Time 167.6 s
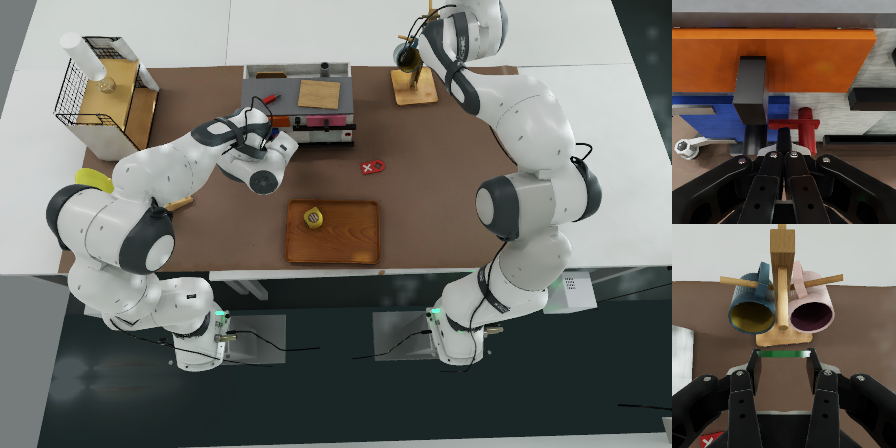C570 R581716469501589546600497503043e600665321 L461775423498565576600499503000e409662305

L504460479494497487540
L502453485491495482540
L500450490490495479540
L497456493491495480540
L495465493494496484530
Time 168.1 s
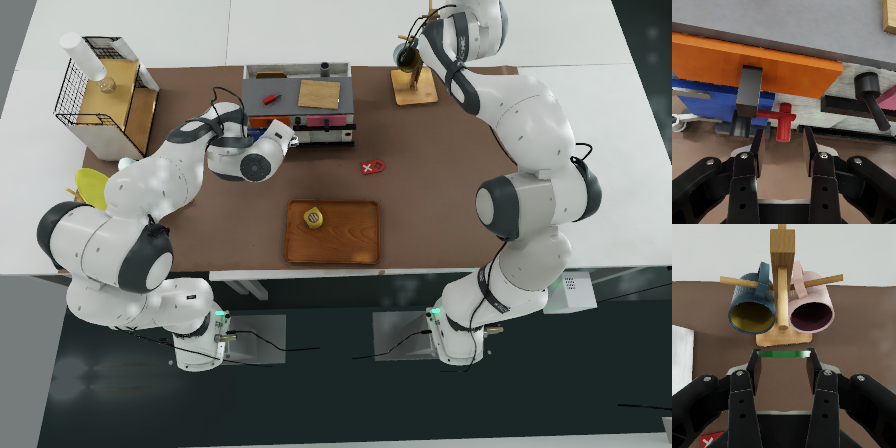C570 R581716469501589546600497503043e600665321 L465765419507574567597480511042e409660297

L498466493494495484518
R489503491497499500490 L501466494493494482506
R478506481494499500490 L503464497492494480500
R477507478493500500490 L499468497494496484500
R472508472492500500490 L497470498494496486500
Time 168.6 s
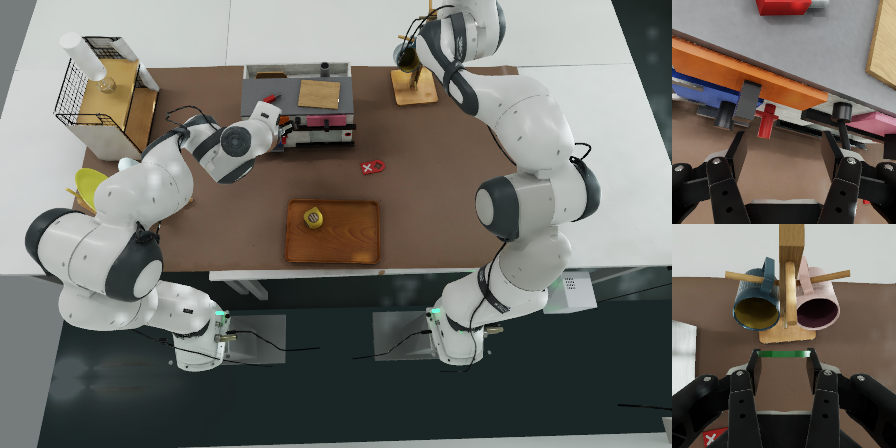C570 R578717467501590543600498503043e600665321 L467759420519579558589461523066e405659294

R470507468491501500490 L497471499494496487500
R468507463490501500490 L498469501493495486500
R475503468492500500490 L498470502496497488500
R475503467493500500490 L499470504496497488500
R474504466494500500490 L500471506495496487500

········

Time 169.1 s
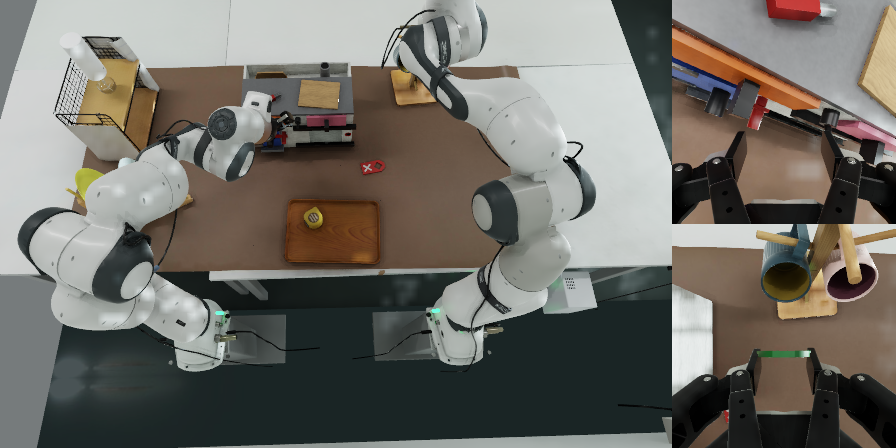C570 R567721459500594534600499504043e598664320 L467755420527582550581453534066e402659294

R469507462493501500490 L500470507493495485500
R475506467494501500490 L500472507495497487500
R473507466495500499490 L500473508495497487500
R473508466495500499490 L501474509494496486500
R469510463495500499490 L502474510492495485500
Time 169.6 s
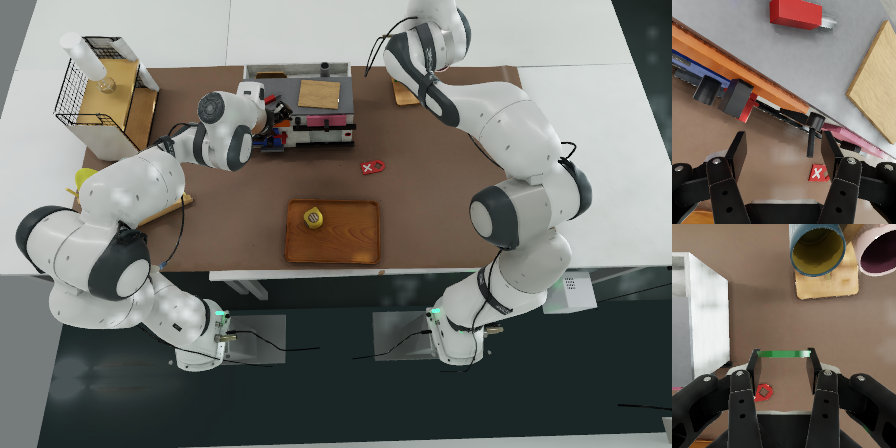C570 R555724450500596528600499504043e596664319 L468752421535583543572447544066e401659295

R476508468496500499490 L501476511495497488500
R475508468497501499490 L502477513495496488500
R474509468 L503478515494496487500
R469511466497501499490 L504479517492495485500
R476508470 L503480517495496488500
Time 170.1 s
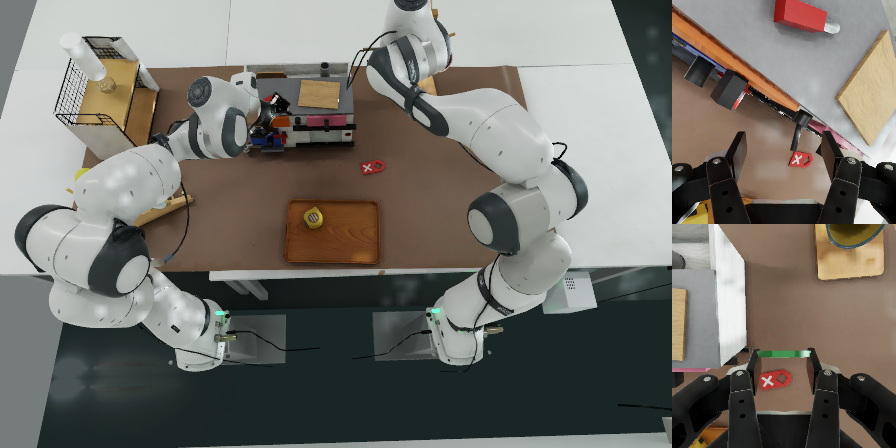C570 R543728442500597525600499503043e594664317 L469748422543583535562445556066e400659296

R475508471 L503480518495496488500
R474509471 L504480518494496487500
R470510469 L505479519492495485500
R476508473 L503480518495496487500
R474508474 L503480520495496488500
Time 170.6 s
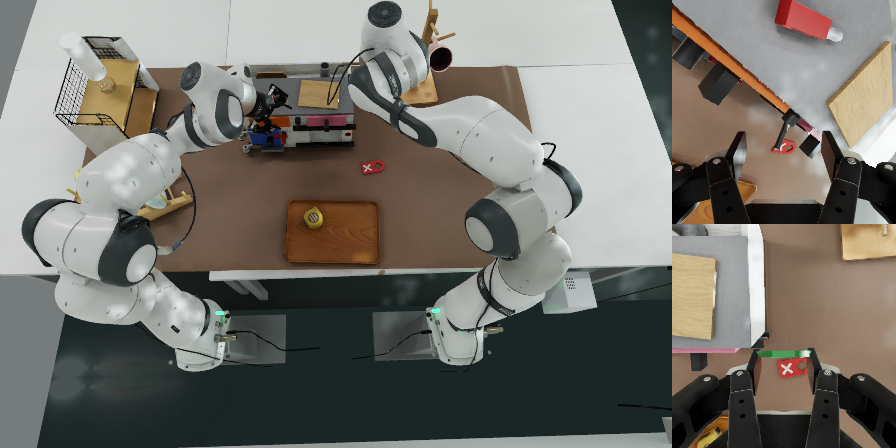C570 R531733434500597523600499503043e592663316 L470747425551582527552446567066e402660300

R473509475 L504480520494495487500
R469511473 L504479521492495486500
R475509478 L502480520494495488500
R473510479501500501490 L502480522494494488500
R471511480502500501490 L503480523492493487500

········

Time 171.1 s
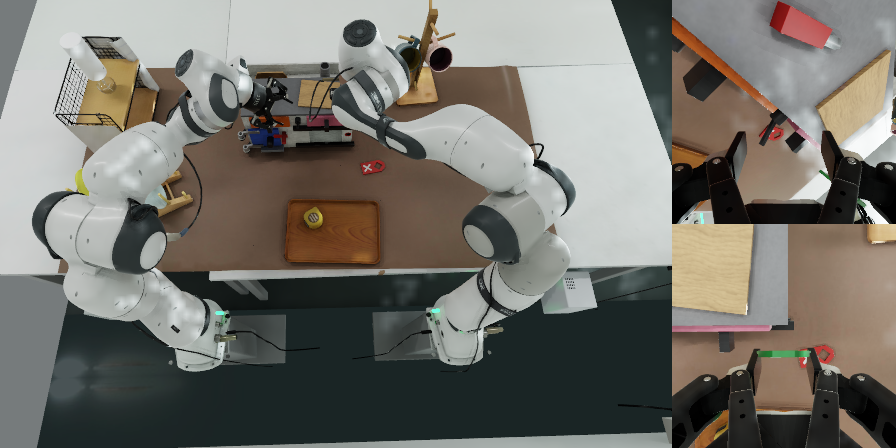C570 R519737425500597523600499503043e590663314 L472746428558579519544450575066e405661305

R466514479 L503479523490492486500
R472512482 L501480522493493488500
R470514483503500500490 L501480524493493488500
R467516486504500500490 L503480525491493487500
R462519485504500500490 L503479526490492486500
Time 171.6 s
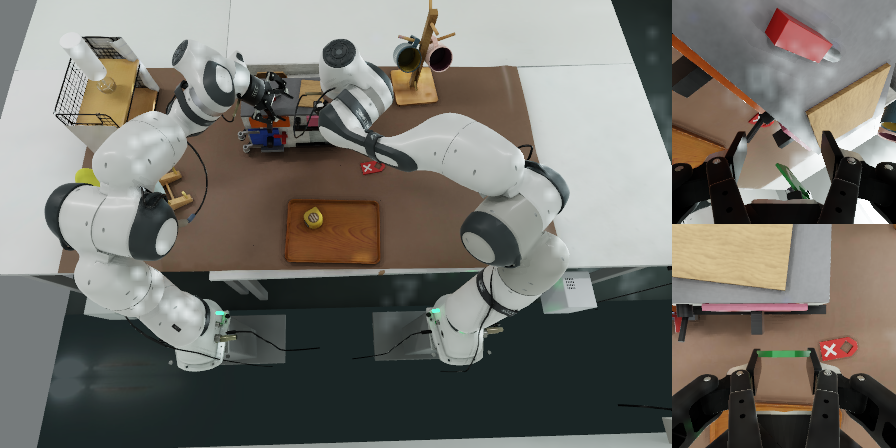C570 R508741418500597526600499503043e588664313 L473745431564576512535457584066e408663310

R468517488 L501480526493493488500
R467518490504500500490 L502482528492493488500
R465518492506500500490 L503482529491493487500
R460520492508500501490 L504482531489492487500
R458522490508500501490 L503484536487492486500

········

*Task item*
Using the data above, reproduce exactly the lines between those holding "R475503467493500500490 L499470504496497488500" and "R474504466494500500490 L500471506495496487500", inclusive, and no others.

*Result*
R475503467493500500490 L499470504496497488500
R474504466494500500490 L500471506495496487500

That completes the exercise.